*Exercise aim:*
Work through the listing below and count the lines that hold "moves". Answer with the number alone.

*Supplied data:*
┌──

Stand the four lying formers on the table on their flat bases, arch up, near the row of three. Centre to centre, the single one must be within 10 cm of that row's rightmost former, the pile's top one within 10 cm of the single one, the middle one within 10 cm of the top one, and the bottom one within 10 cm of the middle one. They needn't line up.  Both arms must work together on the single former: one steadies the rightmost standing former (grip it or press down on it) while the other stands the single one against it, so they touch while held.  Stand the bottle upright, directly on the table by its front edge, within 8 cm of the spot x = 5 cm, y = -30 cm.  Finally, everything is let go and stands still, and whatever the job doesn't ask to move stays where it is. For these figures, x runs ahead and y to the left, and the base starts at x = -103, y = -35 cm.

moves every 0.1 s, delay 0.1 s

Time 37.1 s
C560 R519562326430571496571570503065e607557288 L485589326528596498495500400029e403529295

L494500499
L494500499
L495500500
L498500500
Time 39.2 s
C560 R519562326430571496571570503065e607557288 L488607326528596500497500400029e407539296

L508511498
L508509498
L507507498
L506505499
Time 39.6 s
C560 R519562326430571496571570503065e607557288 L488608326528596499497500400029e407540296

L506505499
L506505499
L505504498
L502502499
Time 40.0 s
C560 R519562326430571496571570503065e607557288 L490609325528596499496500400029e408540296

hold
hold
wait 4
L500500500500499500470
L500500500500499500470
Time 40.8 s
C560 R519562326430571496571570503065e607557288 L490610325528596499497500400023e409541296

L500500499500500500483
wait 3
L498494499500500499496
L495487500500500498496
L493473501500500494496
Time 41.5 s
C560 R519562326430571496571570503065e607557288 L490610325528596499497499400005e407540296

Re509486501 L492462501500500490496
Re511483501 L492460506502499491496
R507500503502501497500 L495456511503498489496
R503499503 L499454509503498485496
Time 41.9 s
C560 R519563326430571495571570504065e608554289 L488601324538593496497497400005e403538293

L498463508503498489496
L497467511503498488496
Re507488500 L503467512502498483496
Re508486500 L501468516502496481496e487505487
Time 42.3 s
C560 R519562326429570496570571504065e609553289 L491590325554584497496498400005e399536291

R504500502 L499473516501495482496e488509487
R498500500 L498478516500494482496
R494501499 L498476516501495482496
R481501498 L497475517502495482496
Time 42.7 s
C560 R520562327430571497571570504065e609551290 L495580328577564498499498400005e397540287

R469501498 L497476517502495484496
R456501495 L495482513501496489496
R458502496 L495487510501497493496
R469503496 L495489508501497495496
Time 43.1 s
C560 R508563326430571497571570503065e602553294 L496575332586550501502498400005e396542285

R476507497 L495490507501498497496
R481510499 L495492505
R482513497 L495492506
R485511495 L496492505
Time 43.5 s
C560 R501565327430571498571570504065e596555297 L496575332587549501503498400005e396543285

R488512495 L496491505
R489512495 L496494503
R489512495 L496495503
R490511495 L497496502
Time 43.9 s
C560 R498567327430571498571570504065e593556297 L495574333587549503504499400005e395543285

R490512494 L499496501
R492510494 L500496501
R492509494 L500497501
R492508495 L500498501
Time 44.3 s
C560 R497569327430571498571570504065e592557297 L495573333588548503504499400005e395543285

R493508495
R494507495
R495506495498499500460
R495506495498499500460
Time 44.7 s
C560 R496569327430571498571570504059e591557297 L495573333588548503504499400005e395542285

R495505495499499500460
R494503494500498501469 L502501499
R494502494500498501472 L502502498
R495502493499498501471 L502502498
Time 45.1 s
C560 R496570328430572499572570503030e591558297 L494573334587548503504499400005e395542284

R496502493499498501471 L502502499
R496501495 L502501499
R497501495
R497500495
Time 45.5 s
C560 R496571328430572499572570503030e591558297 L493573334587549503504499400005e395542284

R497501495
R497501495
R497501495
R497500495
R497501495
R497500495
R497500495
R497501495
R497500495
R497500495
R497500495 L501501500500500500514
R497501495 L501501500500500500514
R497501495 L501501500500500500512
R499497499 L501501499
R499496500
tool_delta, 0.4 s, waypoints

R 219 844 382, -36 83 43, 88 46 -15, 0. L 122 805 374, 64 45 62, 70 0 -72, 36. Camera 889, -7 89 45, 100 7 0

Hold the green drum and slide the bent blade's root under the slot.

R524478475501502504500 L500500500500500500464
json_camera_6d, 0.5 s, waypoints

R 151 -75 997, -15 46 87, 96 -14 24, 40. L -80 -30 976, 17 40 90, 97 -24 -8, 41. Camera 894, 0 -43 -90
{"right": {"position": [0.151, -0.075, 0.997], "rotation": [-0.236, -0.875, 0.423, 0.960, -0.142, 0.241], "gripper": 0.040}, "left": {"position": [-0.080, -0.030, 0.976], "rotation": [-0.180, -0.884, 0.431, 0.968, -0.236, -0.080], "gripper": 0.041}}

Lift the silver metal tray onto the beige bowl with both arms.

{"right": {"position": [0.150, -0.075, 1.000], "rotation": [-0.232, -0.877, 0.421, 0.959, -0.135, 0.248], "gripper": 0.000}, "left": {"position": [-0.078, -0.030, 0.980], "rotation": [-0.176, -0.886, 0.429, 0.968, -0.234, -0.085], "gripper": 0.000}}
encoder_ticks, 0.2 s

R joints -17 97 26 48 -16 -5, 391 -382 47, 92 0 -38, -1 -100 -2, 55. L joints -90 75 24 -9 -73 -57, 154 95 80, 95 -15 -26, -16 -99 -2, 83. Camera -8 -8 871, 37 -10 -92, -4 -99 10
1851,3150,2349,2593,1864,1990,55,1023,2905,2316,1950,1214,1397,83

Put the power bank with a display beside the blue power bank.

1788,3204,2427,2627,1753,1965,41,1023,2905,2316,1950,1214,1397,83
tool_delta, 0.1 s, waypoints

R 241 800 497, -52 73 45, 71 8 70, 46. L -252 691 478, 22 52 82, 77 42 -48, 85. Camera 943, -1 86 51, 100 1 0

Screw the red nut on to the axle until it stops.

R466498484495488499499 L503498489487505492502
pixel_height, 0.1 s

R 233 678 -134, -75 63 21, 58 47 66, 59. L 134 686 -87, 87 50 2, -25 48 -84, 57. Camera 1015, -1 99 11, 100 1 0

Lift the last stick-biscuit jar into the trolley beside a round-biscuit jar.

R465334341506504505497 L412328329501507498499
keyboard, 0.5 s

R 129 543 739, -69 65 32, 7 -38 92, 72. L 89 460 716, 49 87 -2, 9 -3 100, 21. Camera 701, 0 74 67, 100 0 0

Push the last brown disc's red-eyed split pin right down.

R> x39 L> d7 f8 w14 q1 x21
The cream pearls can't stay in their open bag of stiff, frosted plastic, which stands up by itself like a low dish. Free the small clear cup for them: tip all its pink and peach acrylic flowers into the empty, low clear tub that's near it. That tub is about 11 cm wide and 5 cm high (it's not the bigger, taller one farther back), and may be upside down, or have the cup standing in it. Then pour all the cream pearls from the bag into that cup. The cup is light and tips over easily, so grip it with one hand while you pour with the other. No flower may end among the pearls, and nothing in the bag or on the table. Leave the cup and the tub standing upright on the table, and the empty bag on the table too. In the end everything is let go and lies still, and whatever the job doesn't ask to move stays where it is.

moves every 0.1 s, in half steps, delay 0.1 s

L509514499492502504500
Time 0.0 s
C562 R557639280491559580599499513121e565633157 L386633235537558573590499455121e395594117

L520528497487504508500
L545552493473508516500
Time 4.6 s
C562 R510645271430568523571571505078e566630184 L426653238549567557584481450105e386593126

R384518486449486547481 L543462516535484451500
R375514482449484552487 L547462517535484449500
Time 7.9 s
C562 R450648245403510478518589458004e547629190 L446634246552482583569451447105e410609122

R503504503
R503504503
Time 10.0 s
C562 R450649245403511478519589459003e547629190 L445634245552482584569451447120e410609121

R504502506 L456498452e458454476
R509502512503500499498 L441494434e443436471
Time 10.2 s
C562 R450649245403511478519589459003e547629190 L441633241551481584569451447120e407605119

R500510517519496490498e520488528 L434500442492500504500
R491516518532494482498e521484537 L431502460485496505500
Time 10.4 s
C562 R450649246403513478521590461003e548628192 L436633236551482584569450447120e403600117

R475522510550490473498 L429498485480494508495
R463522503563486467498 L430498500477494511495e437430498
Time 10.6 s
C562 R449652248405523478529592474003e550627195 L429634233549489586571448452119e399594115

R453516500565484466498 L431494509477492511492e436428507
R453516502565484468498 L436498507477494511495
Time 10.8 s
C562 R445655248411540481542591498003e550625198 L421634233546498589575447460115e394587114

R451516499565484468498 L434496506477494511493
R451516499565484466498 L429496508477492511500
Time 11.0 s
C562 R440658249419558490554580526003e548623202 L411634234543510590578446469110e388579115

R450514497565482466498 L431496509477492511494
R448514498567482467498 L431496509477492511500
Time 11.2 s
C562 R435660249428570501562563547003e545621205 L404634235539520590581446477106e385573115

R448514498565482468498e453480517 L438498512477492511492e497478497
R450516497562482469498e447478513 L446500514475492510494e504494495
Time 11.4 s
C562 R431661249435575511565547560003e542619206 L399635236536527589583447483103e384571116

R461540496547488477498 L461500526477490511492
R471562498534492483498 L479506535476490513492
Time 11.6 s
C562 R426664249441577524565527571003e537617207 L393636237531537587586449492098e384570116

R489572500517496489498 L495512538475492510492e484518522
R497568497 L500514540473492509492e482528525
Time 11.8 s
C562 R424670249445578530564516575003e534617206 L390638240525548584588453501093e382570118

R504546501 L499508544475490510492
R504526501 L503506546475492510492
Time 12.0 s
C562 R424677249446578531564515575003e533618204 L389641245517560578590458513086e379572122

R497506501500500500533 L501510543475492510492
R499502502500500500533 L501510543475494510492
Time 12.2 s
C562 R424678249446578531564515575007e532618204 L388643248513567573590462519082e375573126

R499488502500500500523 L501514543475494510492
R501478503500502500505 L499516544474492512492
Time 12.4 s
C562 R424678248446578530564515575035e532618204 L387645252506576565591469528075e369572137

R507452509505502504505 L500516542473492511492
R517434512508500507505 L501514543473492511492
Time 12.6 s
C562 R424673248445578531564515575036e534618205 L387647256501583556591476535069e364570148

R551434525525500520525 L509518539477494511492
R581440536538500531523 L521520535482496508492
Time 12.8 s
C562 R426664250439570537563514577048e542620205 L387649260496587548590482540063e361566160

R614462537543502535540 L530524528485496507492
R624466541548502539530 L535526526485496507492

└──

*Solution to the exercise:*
2